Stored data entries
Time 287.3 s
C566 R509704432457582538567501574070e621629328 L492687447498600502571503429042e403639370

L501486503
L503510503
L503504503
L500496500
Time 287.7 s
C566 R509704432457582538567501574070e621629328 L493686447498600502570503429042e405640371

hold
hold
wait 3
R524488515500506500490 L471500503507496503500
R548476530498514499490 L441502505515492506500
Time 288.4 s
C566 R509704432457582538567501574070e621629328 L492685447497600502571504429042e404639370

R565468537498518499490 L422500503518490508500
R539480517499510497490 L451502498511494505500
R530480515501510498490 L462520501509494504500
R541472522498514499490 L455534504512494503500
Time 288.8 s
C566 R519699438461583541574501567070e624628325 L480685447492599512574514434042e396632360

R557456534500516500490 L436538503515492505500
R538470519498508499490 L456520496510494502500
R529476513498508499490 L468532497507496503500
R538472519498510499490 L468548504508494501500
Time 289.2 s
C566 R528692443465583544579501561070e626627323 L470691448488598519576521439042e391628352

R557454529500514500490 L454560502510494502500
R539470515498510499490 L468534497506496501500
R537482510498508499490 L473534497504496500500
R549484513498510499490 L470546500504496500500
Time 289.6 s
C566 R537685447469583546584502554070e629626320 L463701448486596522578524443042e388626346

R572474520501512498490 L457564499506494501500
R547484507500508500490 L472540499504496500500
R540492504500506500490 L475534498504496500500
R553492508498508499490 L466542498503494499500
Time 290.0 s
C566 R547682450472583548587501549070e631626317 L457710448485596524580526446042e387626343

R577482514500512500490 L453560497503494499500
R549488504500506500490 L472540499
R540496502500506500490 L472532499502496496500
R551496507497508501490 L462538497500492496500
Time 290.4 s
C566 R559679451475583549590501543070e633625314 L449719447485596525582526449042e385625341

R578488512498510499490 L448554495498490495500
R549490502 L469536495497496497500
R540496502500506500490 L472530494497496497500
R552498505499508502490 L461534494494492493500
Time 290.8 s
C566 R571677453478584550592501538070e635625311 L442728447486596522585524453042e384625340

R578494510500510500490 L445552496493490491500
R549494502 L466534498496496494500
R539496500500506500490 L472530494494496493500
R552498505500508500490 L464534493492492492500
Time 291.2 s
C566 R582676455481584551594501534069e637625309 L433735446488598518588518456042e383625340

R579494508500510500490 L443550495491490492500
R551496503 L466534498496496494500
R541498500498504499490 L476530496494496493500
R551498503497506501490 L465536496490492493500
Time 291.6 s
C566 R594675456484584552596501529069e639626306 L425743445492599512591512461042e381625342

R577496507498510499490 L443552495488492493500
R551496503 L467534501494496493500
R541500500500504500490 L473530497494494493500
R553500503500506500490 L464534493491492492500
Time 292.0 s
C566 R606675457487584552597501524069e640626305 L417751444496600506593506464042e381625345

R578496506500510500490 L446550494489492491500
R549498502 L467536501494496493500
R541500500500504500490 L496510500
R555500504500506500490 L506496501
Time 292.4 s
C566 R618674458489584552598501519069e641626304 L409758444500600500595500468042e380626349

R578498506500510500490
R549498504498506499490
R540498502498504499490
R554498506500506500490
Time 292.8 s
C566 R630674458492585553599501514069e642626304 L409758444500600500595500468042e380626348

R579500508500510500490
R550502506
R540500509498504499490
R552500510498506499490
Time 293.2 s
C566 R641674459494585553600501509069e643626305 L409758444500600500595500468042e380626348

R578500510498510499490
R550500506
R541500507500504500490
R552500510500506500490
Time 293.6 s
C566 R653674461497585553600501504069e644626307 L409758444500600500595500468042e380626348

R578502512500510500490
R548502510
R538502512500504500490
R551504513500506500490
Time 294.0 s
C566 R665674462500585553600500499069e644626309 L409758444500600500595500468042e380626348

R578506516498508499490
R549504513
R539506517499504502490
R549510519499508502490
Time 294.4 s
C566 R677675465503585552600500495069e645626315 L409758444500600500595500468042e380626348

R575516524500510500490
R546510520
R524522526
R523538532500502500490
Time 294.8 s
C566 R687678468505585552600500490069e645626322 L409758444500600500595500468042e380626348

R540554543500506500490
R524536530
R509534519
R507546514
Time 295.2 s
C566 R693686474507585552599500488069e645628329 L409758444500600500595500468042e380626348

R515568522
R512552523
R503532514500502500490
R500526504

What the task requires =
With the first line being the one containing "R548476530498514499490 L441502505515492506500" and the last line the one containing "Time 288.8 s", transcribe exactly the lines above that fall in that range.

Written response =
R548476530498514499490 L441502505515492506500
Time 288.4 s
C566 R509704432457582538567501574070e621629328 L492685447497600502571504429042e404639370

R565468537498518499490 L422500503518490508500
R539480517499510497490 L451502498511494505500
R530480515501510498490 L462520501509494504500
R541472522498514499490 L455534504512494503500
Time 288.8 s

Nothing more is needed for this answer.